Universal household electrification is expected to be achieved by 2021-22, while 100 per cent of the districts are projected to achieve the Open Defecation Free (ODF) target by 2024-25, according to the report.
"The Government's efforts to provide affordable housing, social security for workers, food security, financial inclusion, universal access to basic amenities and high-quality affordable healthcare are instrumental in improving the overall well-being and standards of living," it added.
The Ministry of Statistics and Programme Implementation's (MoSPI) latest Sustainable Development Goal (SDG) National Indicator Framework (NIF) Progress Report, 2025, provided a comprehensive picture of the impact of these initiatives in achieving SDG targets.

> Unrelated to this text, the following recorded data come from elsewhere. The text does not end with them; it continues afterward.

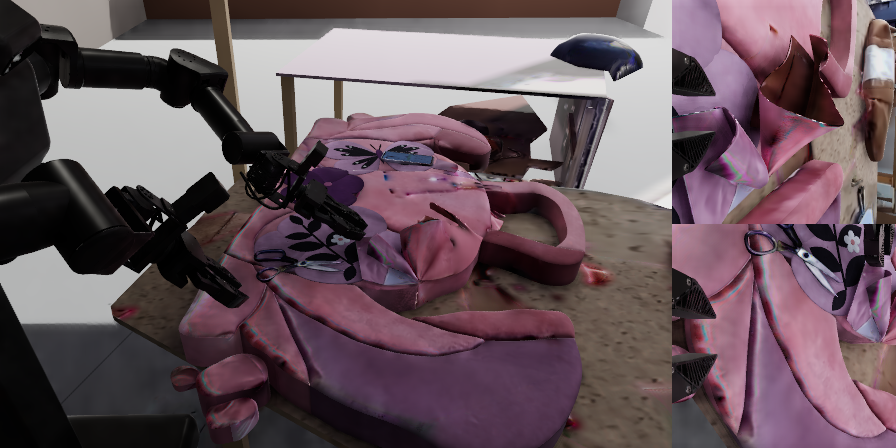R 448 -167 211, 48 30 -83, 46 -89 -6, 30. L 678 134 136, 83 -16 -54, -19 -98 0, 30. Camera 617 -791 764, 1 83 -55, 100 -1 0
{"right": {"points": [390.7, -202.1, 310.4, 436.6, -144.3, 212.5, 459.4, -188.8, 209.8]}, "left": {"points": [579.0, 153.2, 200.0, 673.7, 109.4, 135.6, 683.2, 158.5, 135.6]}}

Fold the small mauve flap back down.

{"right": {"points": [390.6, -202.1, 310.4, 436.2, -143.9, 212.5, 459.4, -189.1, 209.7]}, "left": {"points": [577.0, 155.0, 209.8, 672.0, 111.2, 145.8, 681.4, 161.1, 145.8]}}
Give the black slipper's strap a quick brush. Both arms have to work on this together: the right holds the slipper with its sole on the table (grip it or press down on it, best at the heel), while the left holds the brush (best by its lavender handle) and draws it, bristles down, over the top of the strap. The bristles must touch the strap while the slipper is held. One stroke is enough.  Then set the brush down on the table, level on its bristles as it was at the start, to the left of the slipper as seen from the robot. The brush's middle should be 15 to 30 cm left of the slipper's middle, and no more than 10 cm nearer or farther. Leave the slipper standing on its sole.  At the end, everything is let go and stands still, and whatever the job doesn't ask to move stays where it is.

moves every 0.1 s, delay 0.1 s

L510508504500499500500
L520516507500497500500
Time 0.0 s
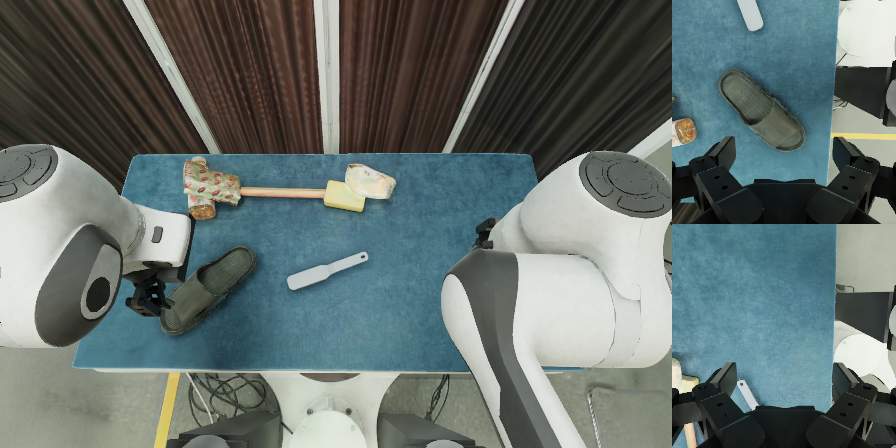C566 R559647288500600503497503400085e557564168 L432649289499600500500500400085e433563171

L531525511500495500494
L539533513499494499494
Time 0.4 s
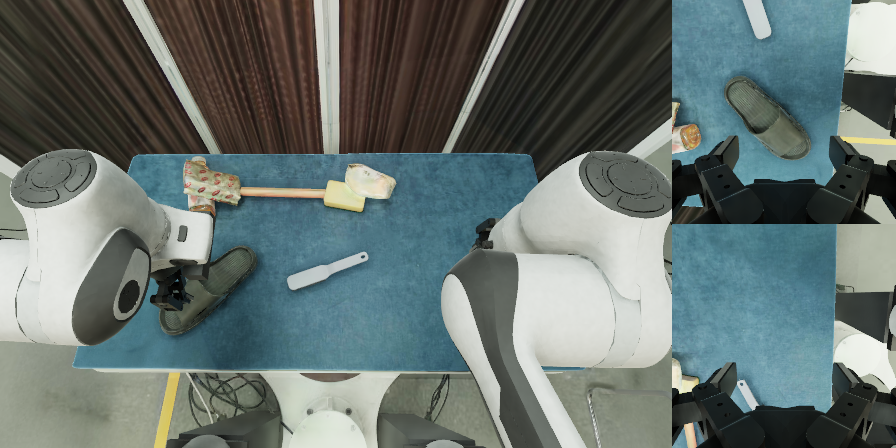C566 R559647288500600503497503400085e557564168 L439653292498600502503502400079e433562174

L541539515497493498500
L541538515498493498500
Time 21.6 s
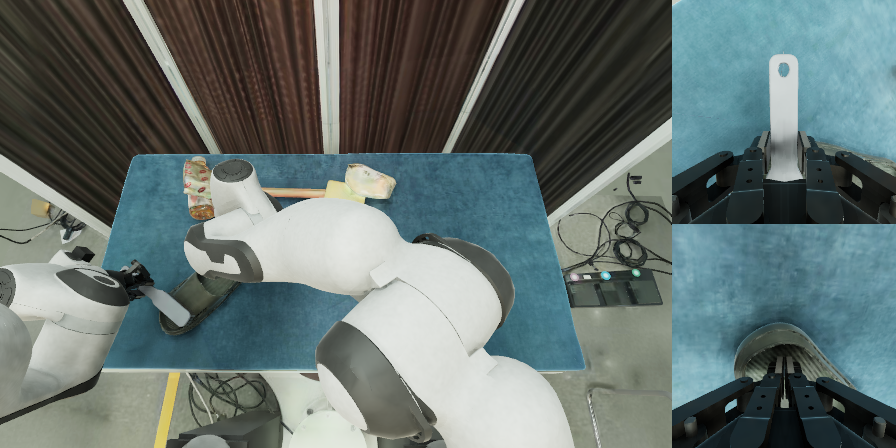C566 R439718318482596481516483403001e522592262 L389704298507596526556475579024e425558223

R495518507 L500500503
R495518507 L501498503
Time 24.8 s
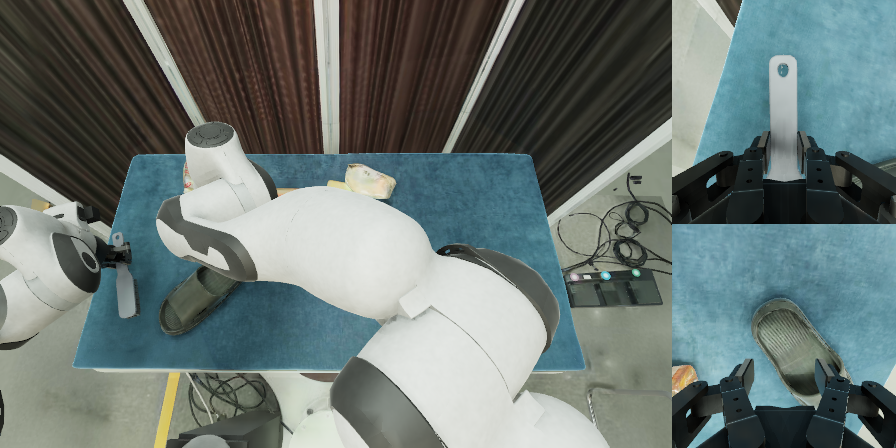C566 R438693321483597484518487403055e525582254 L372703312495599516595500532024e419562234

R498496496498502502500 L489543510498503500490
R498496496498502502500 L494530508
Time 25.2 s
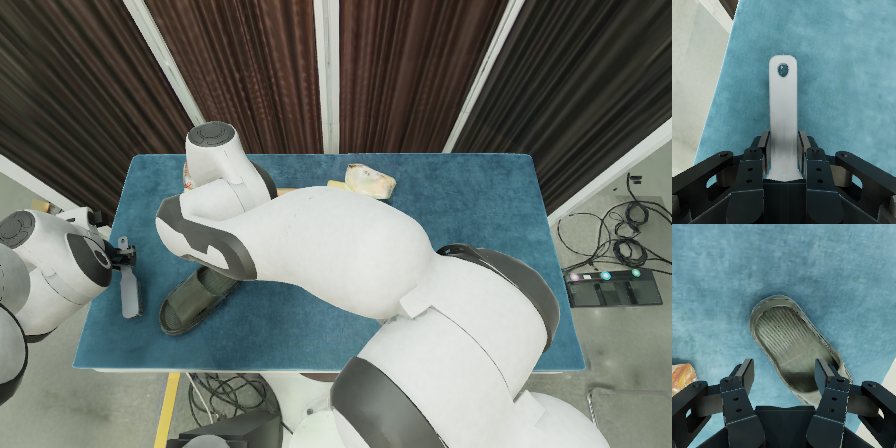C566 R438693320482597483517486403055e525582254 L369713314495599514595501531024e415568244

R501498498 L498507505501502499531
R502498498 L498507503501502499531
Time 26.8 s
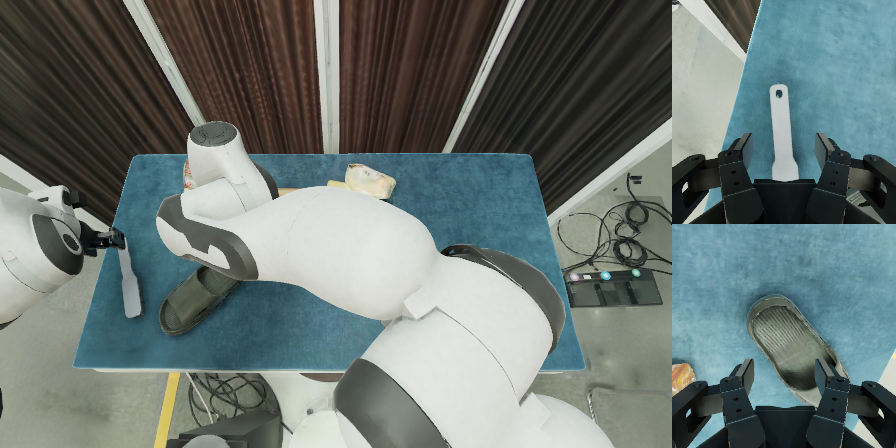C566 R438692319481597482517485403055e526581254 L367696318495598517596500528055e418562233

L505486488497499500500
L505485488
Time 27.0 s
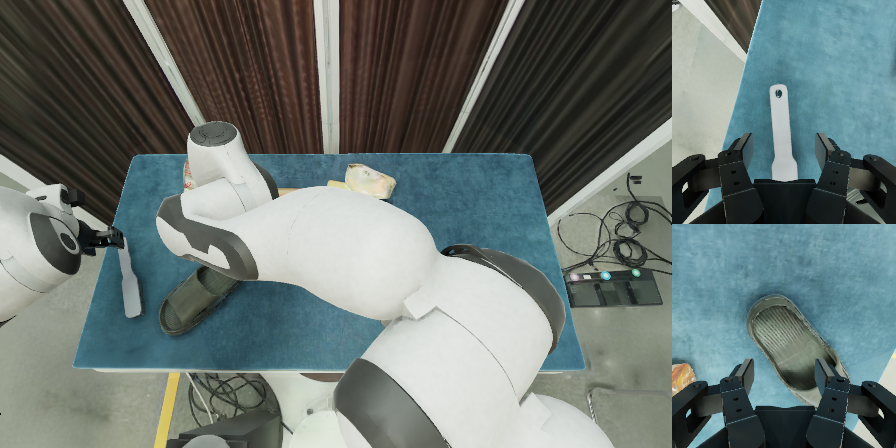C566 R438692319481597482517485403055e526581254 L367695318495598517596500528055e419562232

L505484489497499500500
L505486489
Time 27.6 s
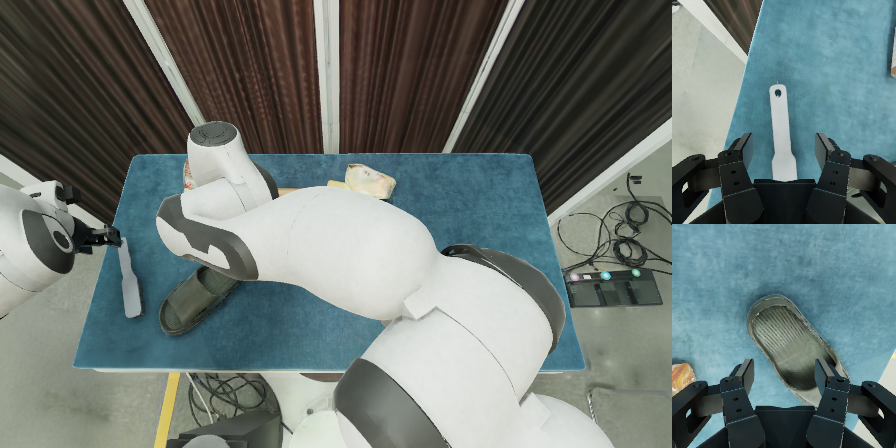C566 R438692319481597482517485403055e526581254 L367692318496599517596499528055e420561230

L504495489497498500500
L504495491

Coming to the monthly economic review report, India's economy sustained its growth momentum in the first quarter of 2025-26, supported by robust domestic demand, resilient business and services activity, and a favourable onset of the southwest monsoon.
High-frequency indicators reflected broad-based strength, registering strong year-on-year growth. While the manufacturing and construction sectors continued to expand, the services sector anchored overall economic growth in Q1 of 2025-26, according to the abstract of the review report.
Inflationary pressures continue to recede in Q1 of 2025-26, with CPI inflation falling to a 77-month low of 2.1 per cent in June 2025.
This sharp moderation was driven by a significant decline in food inflation, particularly in the prices of vegetables and pulses.
Wholesale price inflation also moved into the deflationary zone at (-)0.1 per cent, providing further relief on the cost front, it noted.